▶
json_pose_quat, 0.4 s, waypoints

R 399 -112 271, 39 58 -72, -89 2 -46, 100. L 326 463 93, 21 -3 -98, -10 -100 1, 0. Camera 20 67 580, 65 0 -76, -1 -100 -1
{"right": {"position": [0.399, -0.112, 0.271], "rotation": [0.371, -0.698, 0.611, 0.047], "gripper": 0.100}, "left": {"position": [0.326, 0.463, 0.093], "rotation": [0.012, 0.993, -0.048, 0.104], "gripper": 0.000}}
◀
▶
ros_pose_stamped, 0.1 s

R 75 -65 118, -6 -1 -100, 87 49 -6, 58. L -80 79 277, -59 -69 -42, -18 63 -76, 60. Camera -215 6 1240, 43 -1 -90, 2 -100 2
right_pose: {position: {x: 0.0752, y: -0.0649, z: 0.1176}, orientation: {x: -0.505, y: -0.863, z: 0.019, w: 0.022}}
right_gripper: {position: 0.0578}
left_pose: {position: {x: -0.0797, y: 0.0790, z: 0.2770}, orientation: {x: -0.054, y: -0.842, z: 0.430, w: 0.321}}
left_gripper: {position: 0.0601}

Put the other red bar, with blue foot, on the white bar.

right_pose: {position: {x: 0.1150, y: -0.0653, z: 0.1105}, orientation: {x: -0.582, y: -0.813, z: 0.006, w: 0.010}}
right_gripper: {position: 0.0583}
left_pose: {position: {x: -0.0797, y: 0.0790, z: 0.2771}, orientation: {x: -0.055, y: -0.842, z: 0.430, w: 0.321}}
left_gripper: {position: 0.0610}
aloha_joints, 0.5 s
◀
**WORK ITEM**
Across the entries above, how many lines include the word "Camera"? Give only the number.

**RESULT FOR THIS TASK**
2